The schema is stored in a MySQL database, since the specified schema is standardized by the NYC data source. It is stored in a data based called NYC-Master, with fields like name_1, name_2, city, zip etc.
-
Establishing a nightly job to pull in the new facilities added to this master list and update our data store
The data pull job which runs at startup has a nightly cron trigger. Using quartz, the job is pulled from the jobRepository and run. Upon the nightly runs, all data is pulled from the API, but only newer data is written to the databse. This distiction is done by creating an id using the
hash(lower(name_1), lower(name_2), zip)in lower_case. -
Identifying any clinic in this NYC master list that match active clinics within Quartet. Assume there is a Quartet data store that has clinic names, addresses, and zip of the active clinics on our platform
The matchQtClinics job fetches rows from the NYC master table which are not active, checks if an entry with the same name, zip and address is present in the quartet data source. If so, it adds an active flag on the NYC-Master table.
-
What considerations would you make to improve matches and eliminate false positives?

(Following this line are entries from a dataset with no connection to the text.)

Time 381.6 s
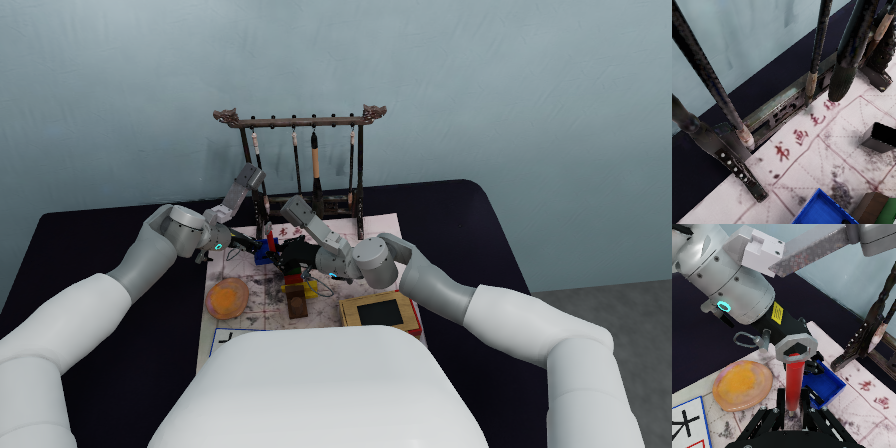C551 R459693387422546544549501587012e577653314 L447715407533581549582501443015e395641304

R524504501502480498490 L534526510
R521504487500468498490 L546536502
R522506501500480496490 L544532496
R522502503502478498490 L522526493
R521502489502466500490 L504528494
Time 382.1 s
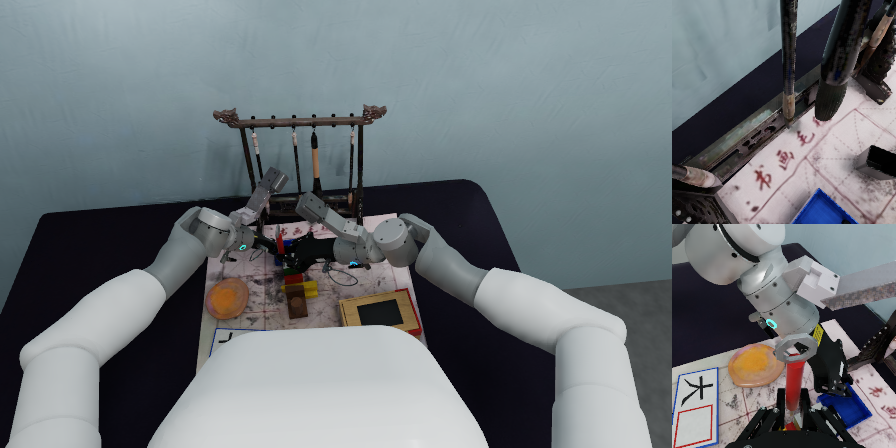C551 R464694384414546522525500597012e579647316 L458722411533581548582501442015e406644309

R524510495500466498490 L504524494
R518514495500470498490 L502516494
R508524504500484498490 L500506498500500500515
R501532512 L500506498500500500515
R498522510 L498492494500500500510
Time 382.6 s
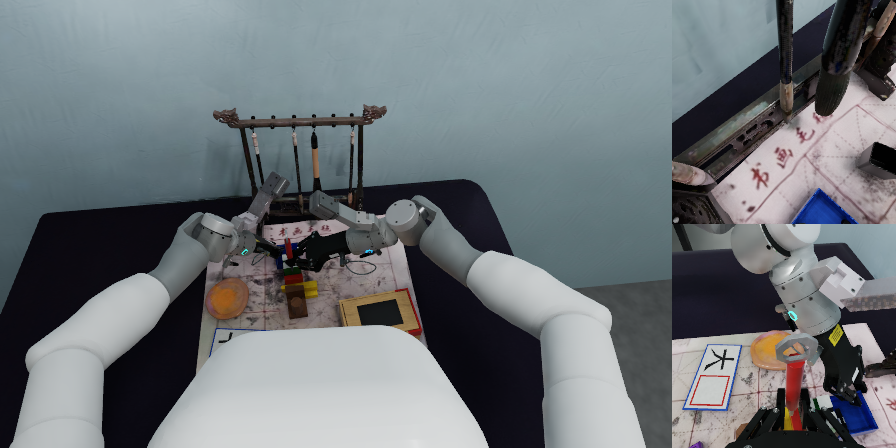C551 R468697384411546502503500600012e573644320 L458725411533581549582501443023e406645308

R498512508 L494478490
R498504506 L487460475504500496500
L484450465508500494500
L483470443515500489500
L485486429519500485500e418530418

In order to improve matches and eliminate false positive, we can run a nightly job on the Quartet-Master table where we create a unique id using the common function
hash(lower(name_1), lower(name_2), zip). This would reduce the chances of dirty data giving false positives. -
How/where would you store this match?
If a clinic gets matches, a flag is set on the NYC-Master table with a timestamp
matched_at. Since the rows are indexed on the flagactiveit will be easy for another source to pull the matched clinics from NYC-Master. -
Monitoring and alerting to let you know if the nightly update and match jobs fail
Using a
JobExecutionListenerSupportclass, upon completion of a job, a Javamail email is sent out to the required email address providing details of the successful/failed jobs. As of now, the application logs the success message. If a SMTP server is setup, the details can be added in application.properties and smtp.enabled can be switched to true. This is done independently for both match and update jobs.
What if instead of a nightly feed, data was streamed to you in real time? Talk about how you may change your design to support such a need - diagrams help too!
As depected in the above diagram, when using a streaming architecture, we will use a queuing system such as Kafaka to separate producers and consumers. The Kafka stream will then be fed into a Storm Topology. Here, a set of bolts will be responsible for calculating the hash_id for the incoming clinic data. In the next set of bolts, for each tuple we will query the quartet data source and update the tuple as active or inactive. The Spout will then load the data to the master data store.